C++ Program to Implement Suffix Array
A suffix array is a data structure which can be used to store all possible suffixes of a given string in the sorted order. It stores the starting indices of the suffixes in lexicographical order. It is similar to trie data structure but is more space efficient then tries.
Example
Let the given string be "banana".
0 banana 5 a
1 anana Sort the Suffixes 3 ana
2 nana ----------------> 1 anana
3 ana alphabetically 0 banana
4 na 4 na
5 a 2 nanaSo the suffix array for "banana" is {5, 3, 1, 0, 4, 2}
In this article, we will learn how to implement a suffix array for a given string in C++.
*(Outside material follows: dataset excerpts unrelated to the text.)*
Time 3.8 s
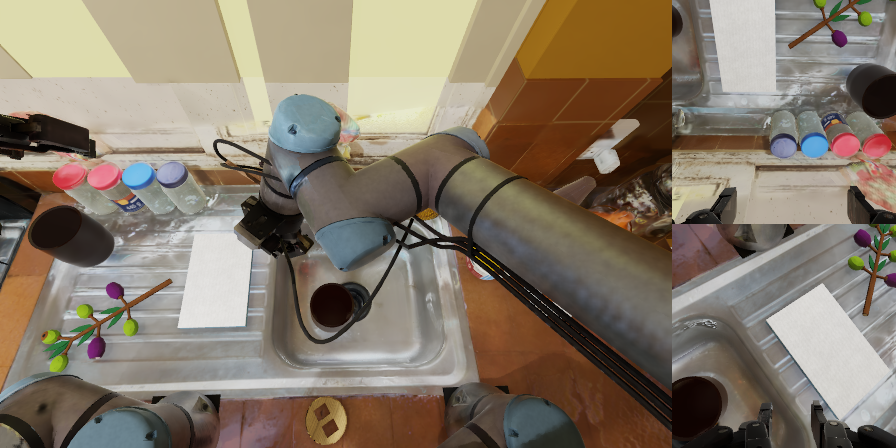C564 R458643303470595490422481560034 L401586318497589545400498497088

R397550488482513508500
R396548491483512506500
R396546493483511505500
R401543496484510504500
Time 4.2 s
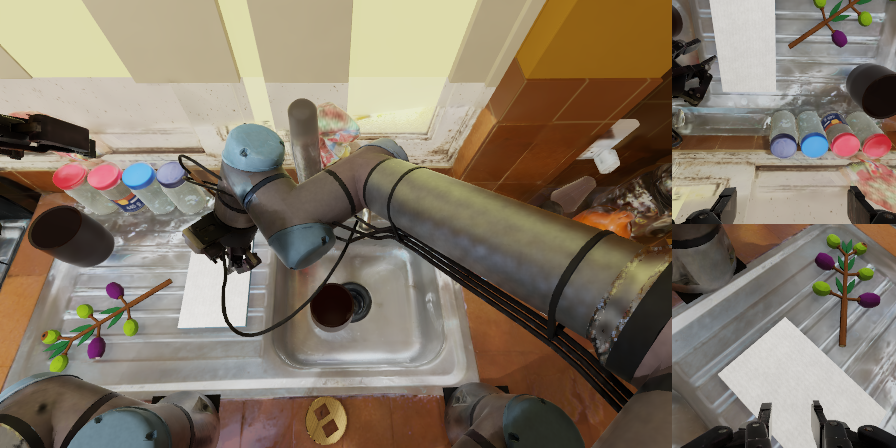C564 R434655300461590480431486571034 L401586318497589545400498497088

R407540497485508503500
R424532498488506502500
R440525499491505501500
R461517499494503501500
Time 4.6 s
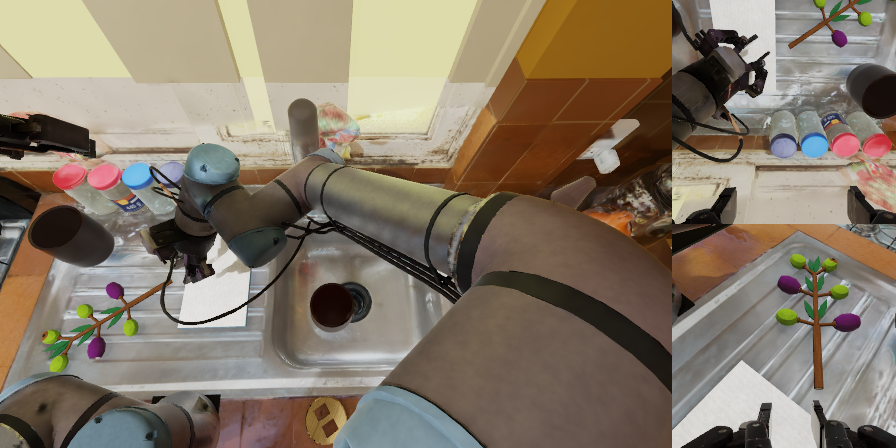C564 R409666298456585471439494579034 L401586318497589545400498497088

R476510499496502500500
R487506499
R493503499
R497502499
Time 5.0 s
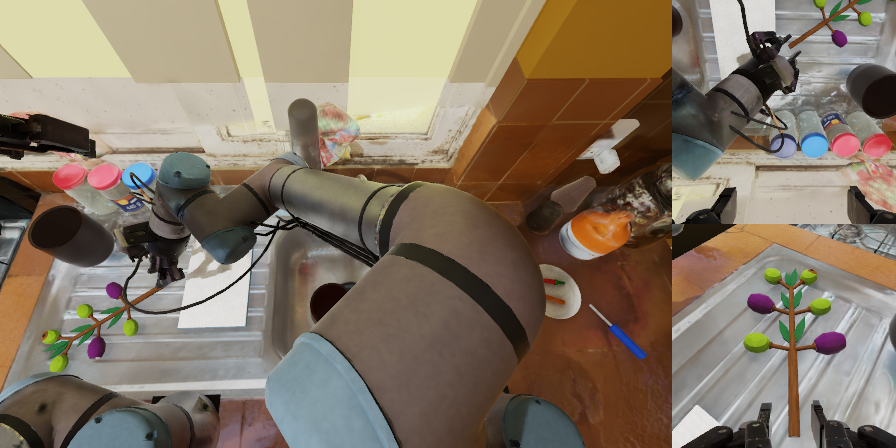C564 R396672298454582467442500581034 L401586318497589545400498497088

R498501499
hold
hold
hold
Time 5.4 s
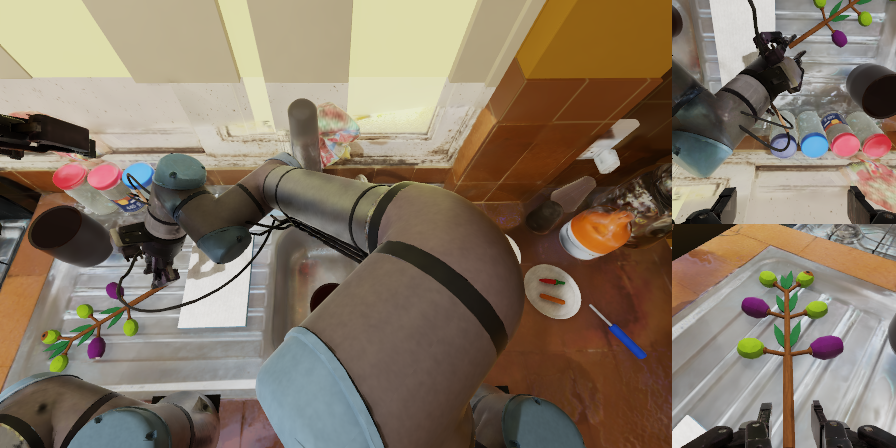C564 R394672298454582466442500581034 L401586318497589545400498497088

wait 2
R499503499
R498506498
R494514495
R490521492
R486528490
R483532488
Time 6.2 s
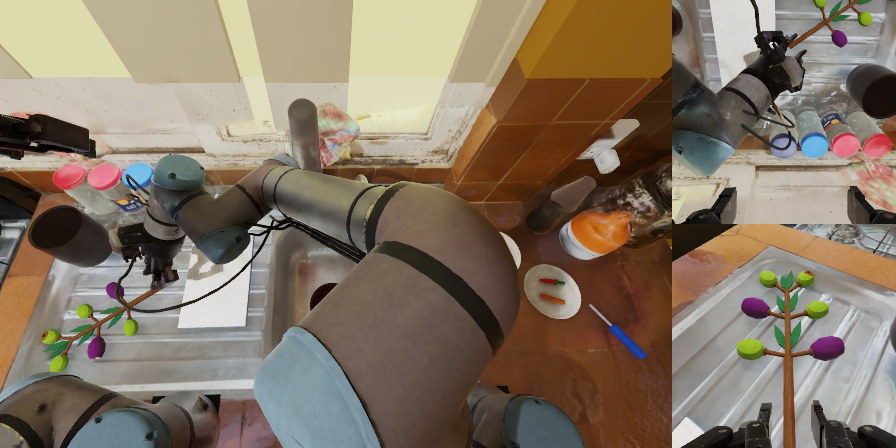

How to Create Suffix Array?
Following are the steps involved in creating the suffix array:
- Create the vector of string where we will store all the suffixes and also create the vector of integer where we will store staring position of all suffixes.
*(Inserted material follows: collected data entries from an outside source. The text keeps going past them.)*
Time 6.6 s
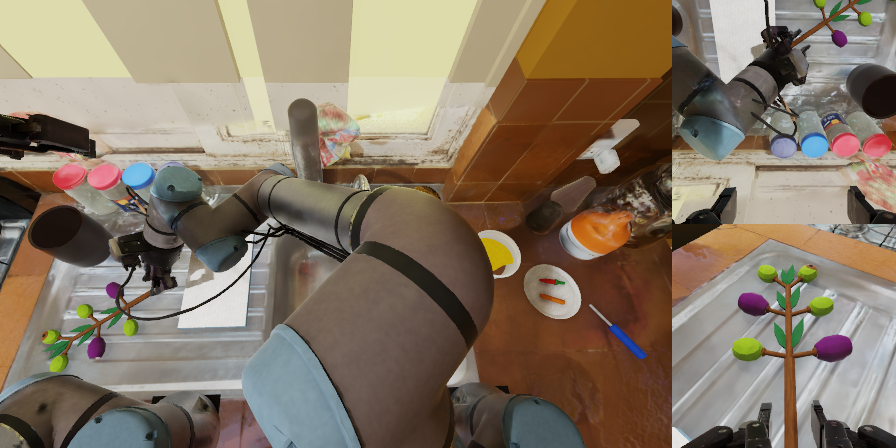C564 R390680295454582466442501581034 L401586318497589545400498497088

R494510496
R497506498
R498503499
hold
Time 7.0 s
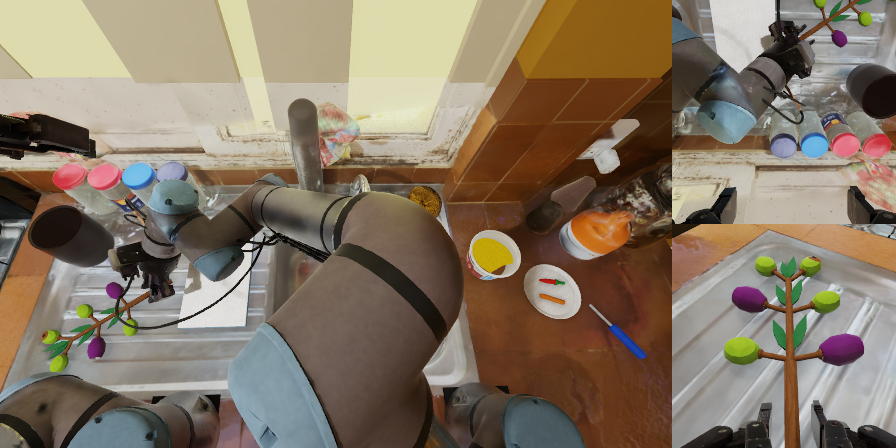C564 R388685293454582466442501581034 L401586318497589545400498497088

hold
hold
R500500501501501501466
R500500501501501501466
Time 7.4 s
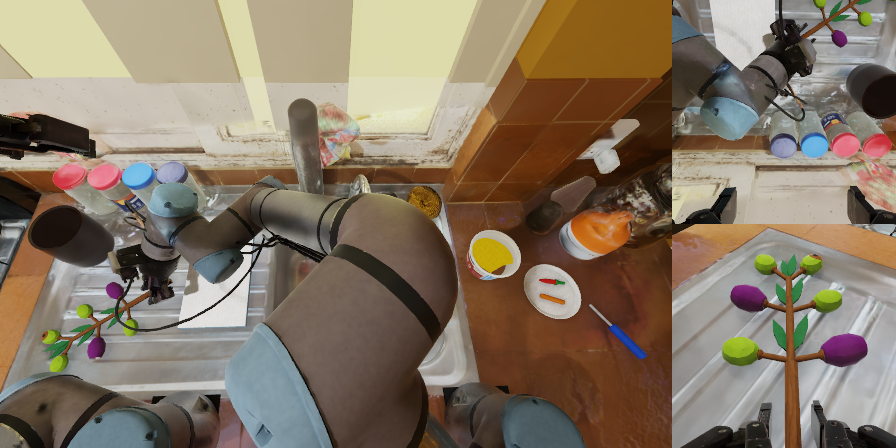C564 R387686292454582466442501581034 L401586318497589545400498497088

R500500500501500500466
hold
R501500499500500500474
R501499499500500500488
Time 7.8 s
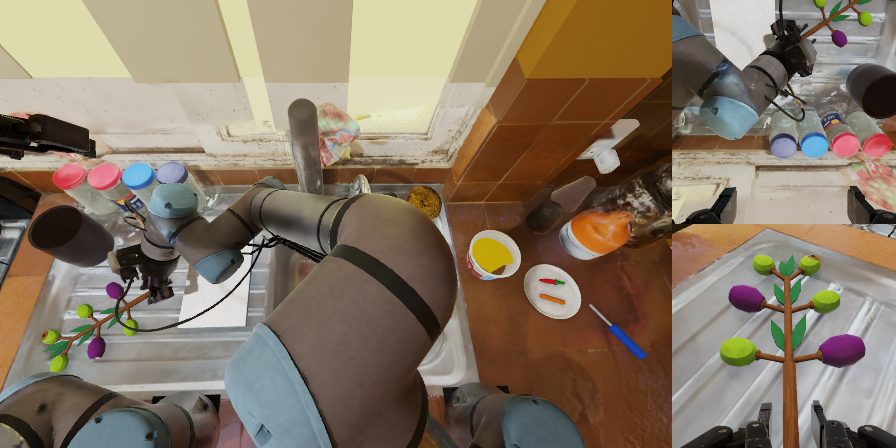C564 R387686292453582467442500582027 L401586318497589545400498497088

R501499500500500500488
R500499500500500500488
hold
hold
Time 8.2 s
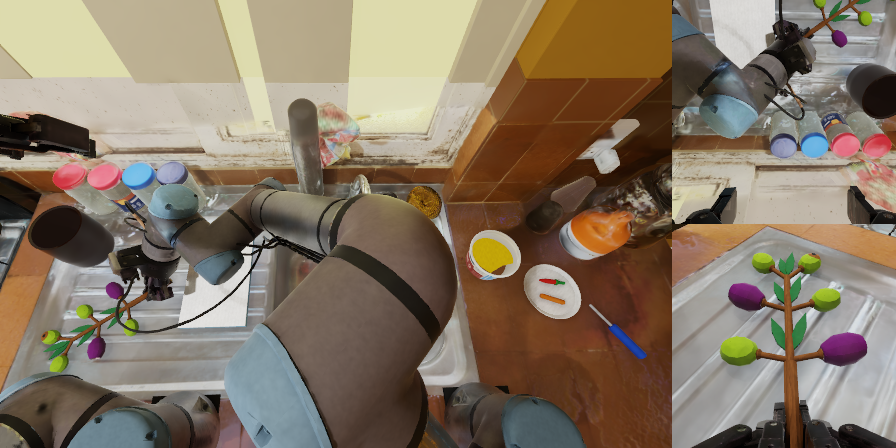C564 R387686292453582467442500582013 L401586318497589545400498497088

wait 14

- Now generate all the suffixes simply using the loop and store all the suffixes in the vector of string.
- Sort all the suffixes alphabetically.
- Now according to the alphabetically sorted suffixes we have to create suffix array using the staring position of all the suffixes.
Code Implementation
Below is the program for creating the suffix array:
// C++ Program to illustrate how to create the
// suffix array
#include <bits/stdc++.h>
using namespace std;
vector<int> buildSufArr(string &s) {
int n = s.length();
vector<int> sufArr(n);
vector<string> suf(n);
// Generating all the suffixes
for (int i = 0; i < n; i++)
suf[i] = s.substr(i);
// Sort all suffixes alphabetically
sort(suf.begin(), suf.end());
// Create the suffix array using the
// starting position of all the suffixes
// by subtracting it from the length of
// the original string
for (int i = 0; i < n; i++)
sufArr[i] = n - suf[i].length();
return sufArr;
}
int main() {
string s = "banana";
vector<int> sufArr = buildSufArr(s);
for (int i : sufArr)
cout << i << " ";
return 0;
}
Output
5 3 1 0 4 2
Time Complexity: O(k * n log n), where n is the length of string and k is the maximum length of suffixes.
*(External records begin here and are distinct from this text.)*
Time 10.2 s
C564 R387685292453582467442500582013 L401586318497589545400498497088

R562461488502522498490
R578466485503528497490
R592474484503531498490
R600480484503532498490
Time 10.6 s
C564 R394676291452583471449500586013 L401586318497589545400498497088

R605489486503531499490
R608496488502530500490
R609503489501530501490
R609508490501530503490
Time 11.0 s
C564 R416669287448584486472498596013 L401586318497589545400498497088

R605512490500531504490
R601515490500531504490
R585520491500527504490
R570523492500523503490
Auxiliary Space: O(n), where n is the length of the string.
Applications of Suffix Arrays
Suffix Arrays can be used in various problems some of which are given below:
- Pattern Matching: It Quickly finds a substring within a larger string.
- Data Compression: It helps in algorithms that reduce the size of data.
- Bioinformatics: This algorithm is used in analysing DNA sequences.
Advantages
- After it is built it allows for quick substring searches.
- It uses less space compared to other structures like suffix trees.